Like most of the films I’ve done with Rick, U & ME is a drama for schools, about healthy relationships. These projects are as much about giving young people a chance to be involved in the making of a film as they are about the finished product. This means that we have to be pretty light on our feet as a crew – always a good challenge.
One of the main scenes was in the corridor of a school, or “academy” as they all seem to be called now (have we established yet that I’m old?). Rick had picked a corridor that was relatively quiet, though it was still impossible to film when kids were moving between lessons. It had a nice double-door fire exit at the end with diffuse glass. Any corridor/tunnel benefits from having light at the end of it. That’s not a metaphor; light in the deep background is a staple of cinematography, and this light kicked nicely off the shiny floor as well. Whenever framing permitted, I beefed up the light from the doors with one of Rick’s Neewer NL-200As, circular LED fixtures.

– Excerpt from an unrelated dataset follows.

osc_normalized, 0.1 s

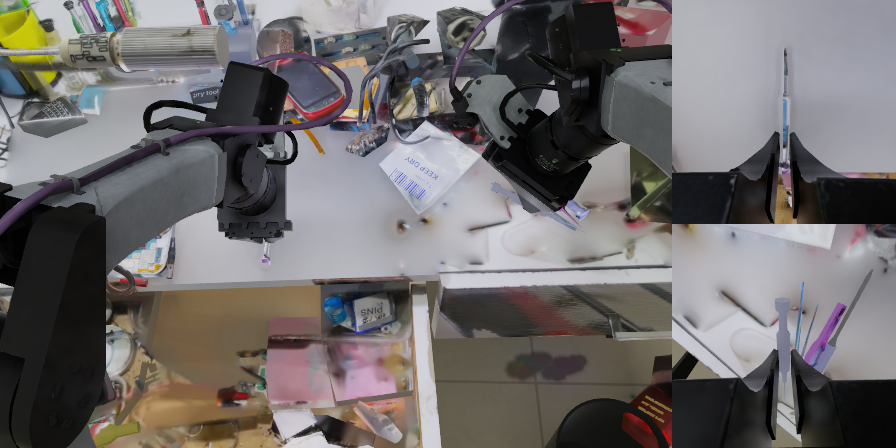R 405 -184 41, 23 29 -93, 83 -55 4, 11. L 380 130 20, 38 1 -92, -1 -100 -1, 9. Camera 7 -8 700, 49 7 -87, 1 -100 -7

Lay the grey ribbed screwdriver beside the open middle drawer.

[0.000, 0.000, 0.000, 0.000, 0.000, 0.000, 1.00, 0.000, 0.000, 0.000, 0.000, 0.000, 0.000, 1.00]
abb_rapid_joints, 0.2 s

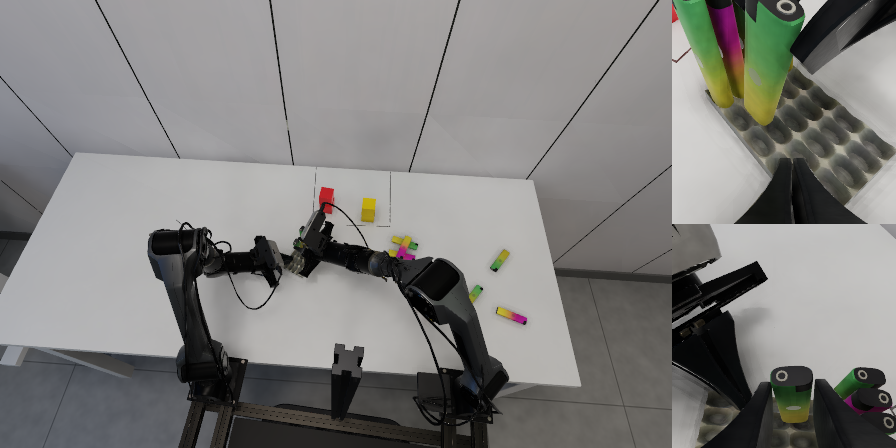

For the key light there was a convenient window above the hero lockers. The window looked into an office which – even more conveniently – was empty. In here I put an open-face tungsten 2K pointing at the ceiling. This turned the ceiling into a soft source that spilled through the window. I added another Neewer panel when I needed a bit more exposure.
I also wanted to control the existing overhead lights in the corridor. They couldn’t be turned off – I don’t think there were even any switches – so I flagged the ones I didn’t like using black wrap and a blackout curtain hung from the drop ceiling. I taped diffusion over another light, one that I didn’t want to kill completely.
It looked nice and moody in the end.
A brighter scene was shot in the kitchen of an AirBnB that doubled as accommodation for us crew. Here I used the 2K outside the window to fire in a hot streak of sunlight that spilt across the worktops, the actor’s clothes and the cupboards (bouncing back onto her face when she looked towards them).
The 2K would have been too hard to light her face with. Instead I fired one of the Neewers into the corner next to the window, creating a soft source for her key. The only other thing I did was to add another Neewer bouncing into the ceiling behind camera for later scenes, when the natural light outside was falling off and it was starting to look too contrasty inside.
It might not have been rocket science, but it was quite satisfying to get an interesting look out of ordinary locations and limited kit.